I finished the run in this manner (I could have walked, but that would have just taken longer to get back to the car).  When I did get back, I found myself chugging water, even though I hadn’t realized I was thirsty.  I went to the nearest 7-11, got myself a chocolate milk and a Gatorade, and called Erin.  By now I was feeling lightheaded, with hands shaking.  I had trouble stringing together a coherent sentence; I could hardly even explain to Erin how I felt without losing my train of thought.

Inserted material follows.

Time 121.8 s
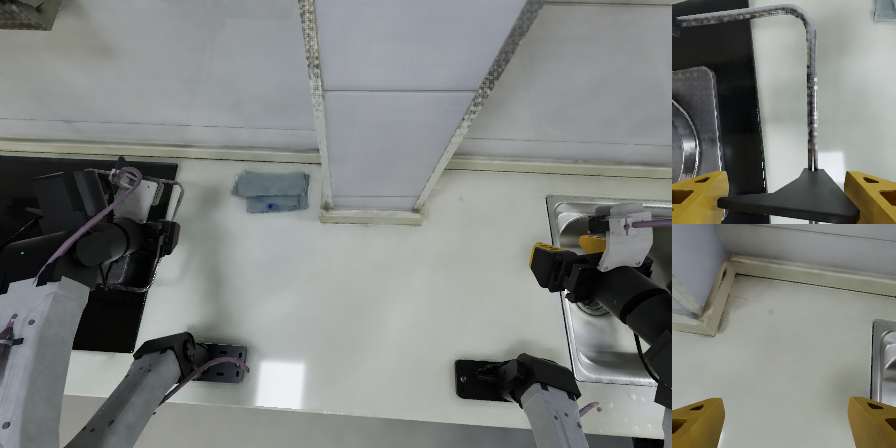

I told Erin that I thought I could drive home, and I did so without any problems except having to fight to stay awake.  I was freezing, but everytime I turned on the heat I started to sweat and had to turn it off.  It felt like I had the flu.  When I got home, I staggered inside, teeth chattering, and got in the shower then immediately into bed.  After about an hour, I had stopped shivering and felt like I could finally think straight.  I ate a little bit of cereal, went to sleep, and that was the end of an awful evening.

I feel completely fine today; even my legs feel great.  It was truly just an all-out lack of energy, and I am still unsure about the cause.  I’m thinking it was dehydration, or maybe extremely low blood sugar.  During the run, I drank about 12 ounces of water and 16 ounces of sports drink, and it wasn’t hot out and I didn’t feel like I was working very hard in the beginning of the run.  But maybe the stomach problems dehydrated me.  I haven’t needed to drink much during long runs recently– last week’s 17-miler was no problem, and I didn’t drink anything until 11 miles into it.  So I figured two stops at the car would be plenty, but maybe I’m disrespecting the long run and need to prepare better.  I’m also realizing that the sports drink I made had only a few tablespoons of agave nectar and the juice of half a lemon for sugar; since this is so much less than in commerical drinks, maybe I need to drink more of it.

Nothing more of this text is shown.